Chisos Mountains’ South Rim from Window Trail.
Chisos Mountains east rim from Window Trail.
Beginning the descent to the “Window.”
Rich photographs a Woodhouse’s scrub-jay.
Yellow composites bloom en masse.
Resting point halfway down—Rich’s prior turnaround point.
The descent steepens!
Steps carved into the rock aid the traverse across slippery rocks.
The “Window” from as close as I was willing.
The author (left) and Rich document their arrival at the “Window.”
Looking back at the “Window” from a bit further back up the trail.
Beginning the rugged, 1,000-ft ascent back up to the basin.
Clouds and mist shroud the surrounding peaks.
A rainy last few miles provides a spectacular last look at from whence we came.
Day 5 – Big Bend National Park, Sotol Overlook We’re on our way to Santa Elena Canyon and stopped at this overlook. From a distance of 14 air miles, the canyon entrance looks like a tiny split in the rocks, belying the 1000-foot canyon walls that await us. Cacti were nicely in bloom, if a bit rain battered—two species of yellow-flowered Opuntia (pricklypear) and the always extraordinary pink flowers of Cylindropuntia imbricata (tree cholla). No insects were to be found, but we did find a live Orthoporus ornatus (desert millipede)—the first that we’ve seen on this trip—who obliged us by coiling into its classic defensive pose.
View towards Santa Elena Canyon—some 15 miles to the south—from Sotol Vista Overlook.
Orthoporus ornatus (desert millipede).
Cylindropuntia imbricata (tree cholla).
Big Bend National Park, Santa Elena Canyon From 14 air miles away, Santa Elena Canyon looks like a tiny split in a little cliff (see previous post). Up close, however, it’s soaring walls tower 1000 feet overhead! The hike into the canyon features a tortuous staircase to bypass a narrows, followed by a leisurely stroll along the canyon bottoms along the Rio Grande River. Rain last night has triggered an en masse millipede emergence, and even a few insects were seen: velvet ant; Acmaeodera mixta, Trichodes sp. and Gnathium sp. on yellow composite flowers; and Omorgus sp. crawling in the sand.
Undetermined yellow composite in Rio Grande River floodplain.
Euodynerus pratensis on flower of undetermined yellow composite.
Mouth of Santa Elena Canyon.
The Rio Grande River spills forth from Santa Elena Canyon.
Agave lechuguilla (lechuguilla).
View of Mexican side of Santa Elena Canyon from the U.S. side.
The Santa Elena Canyon Trail probes deeper into the canyon.
Narrowing canyon walls.
No more land!
Big Bend National Park, Cerro Castellan (Castolon Peak) The layers visible in Cerro Castellan reveal millions of years of volcanic events. Stacked in this tower are several lava flows and volcanic tuffs (ash deposits), with layers of gravel and clay from periods of erosion between eruptions.

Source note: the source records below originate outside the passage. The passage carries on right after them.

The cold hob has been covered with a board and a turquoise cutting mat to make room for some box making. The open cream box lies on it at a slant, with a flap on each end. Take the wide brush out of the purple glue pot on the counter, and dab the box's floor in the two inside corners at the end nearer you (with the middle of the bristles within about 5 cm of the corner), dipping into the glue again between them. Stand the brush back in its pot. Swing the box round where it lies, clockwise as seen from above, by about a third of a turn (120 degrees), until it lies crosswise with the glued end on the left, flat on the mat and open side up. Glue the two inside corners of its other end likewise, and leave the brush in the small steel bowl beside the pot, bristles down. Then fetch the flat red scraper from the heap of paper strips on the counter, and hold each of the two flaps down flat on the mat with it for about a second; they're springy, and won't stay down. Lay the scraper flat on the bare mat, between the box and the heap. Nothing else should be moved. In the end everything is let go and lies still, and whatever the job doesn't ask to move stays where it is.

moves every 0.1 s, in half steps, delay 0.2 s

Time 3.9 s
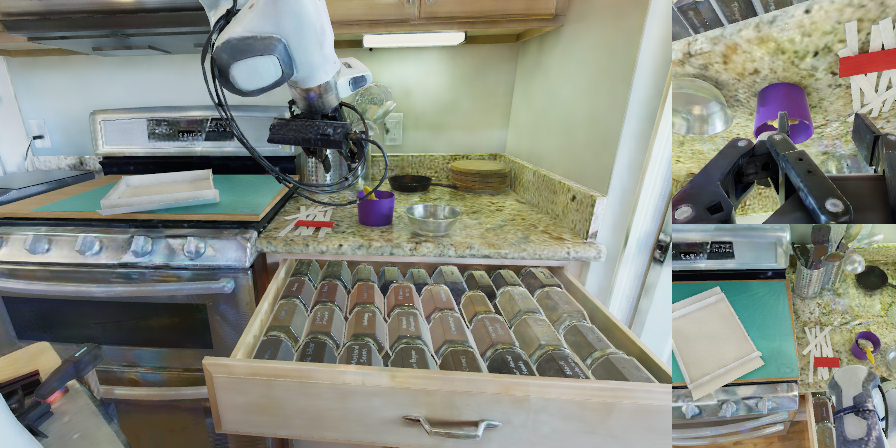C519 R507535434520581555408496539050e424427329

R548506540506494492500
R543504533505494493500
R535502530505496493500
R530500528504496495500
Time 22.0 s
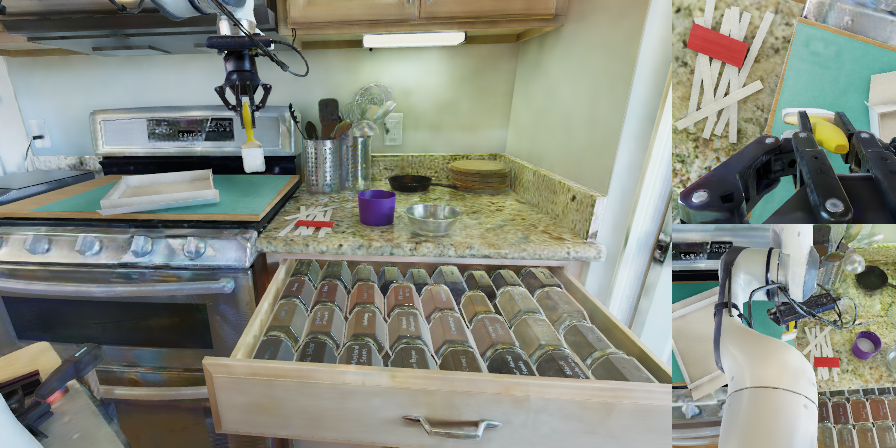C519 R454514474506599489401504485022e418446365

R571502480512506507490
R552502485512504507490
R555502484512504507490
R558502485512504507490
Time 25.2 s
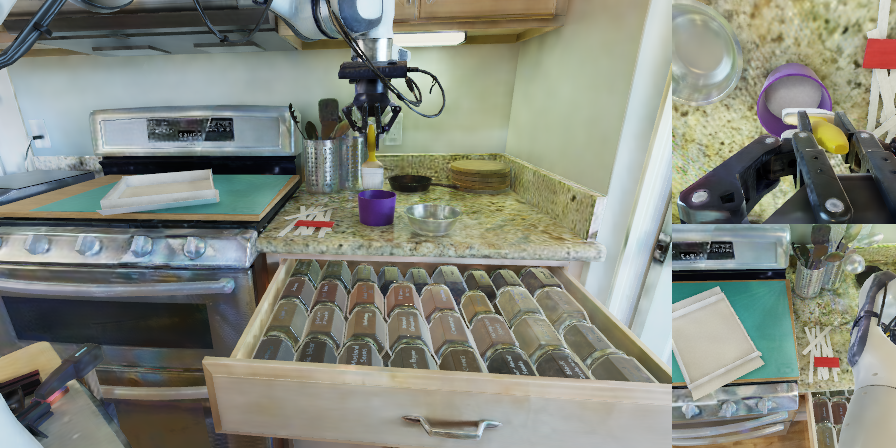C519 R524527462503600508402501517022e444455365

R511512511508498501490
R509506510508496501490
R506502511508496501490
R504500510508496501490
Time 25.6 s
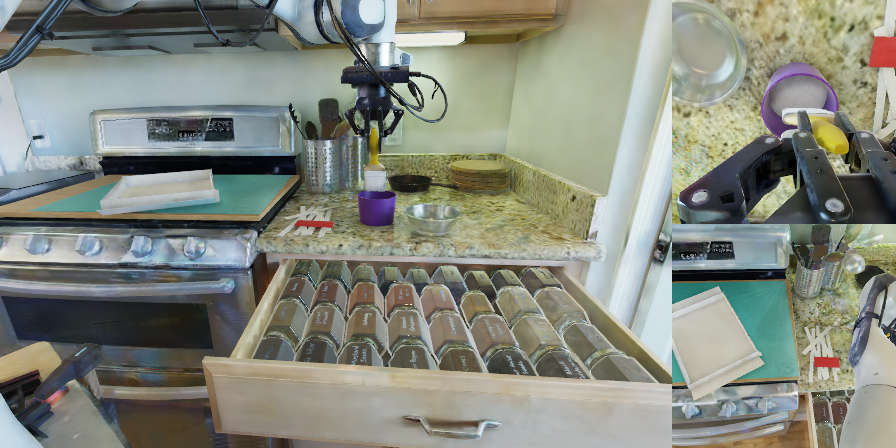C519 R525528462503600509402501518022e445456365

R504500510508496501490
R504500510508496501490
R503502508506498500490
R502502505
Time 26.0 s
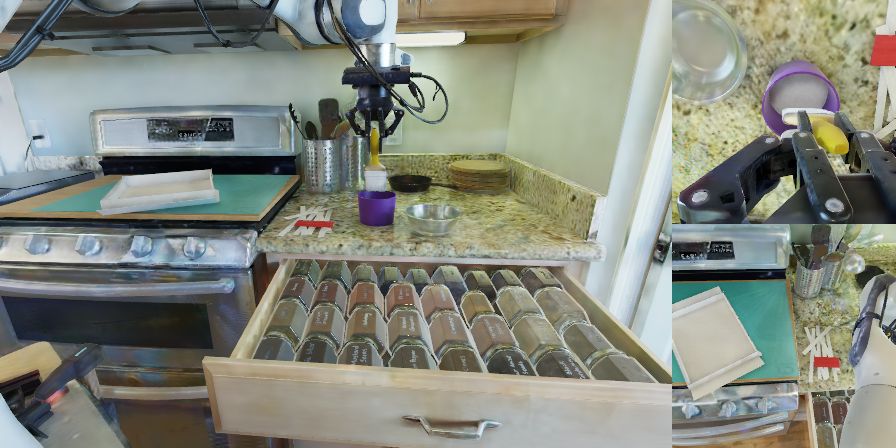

Cerro Castellan’s cap rock is the same lava that formed the Chisos’ South Rim. The lighter orange and gray layers beneath are tuffs.
Cerro Castellan (Castolon Peak).
A smaller peak northwest of Cerro Castellan rises above volcanic tuffs (ash deposits) in the foreground.
Cerro Castellan (Castolon Peak).
Big Bend National Park, Tuff CanyonTrail Some of the oldest layers of volcanic rocks lie at the bottom of Tuff Canyon. It is dry most of the time, but summer thunderstorm runoff churns through the canyon, cutting it deeper. This canyon is narrower and deeper than most others in Big Bend, partly because the light gray volcanic tuff is relatively cohesive. Swift, powerful floodwaters will cut down through any kind of bedrock, but the tuff is better able to resist the widening effects of sideward erosion.
4.6 mi W of Langtry After leaving Big Bend National Park we started making our way towards the Del Rio area in Val Verde Co., where we plan to meet up tomorrow with a few other beetle collectors (Dan Heffern, Brian Raber, and Ed Riley). I noted that our path took us right by the type locality of the recently described tiger beetle, Amblycheila katzi. I didn’t have much hope of actually seeing the species, given that the season seems to have even really started yet and the earliest record of the species is the 23rd of May. Nevertheless, since we happened by the spot right as dusk was falling it seems a good idea to at least try. First we walked the limestone 2-track just to see what was out and about (just a few darkling beetles), then we started checking the limestone ledges where the tiger beetle can be found. We checked about 100 m of ledge without seeing any, and I was about ready to call it a night when we finally spotted one. It was running in a seam about 2 m above the ground and was unmistakable. My attempt tiger an in situ photo failed at first, and it almost escaped deep into a crevice before I pulled out my long forceps and pulled him out by a tarsus. It gave me a healthy pinch when I grabbed it while fumbling in my pack for a bottle, but eventually I prevailed. Later on I placed it back on the ledge and covered it with the Nalgene bottle cap, waited for it to calm down, then carefully lifted the cap and got a couple of shots before it began scurrying again. We checked another 50 m of ledge without seeing any and decided to call it a night.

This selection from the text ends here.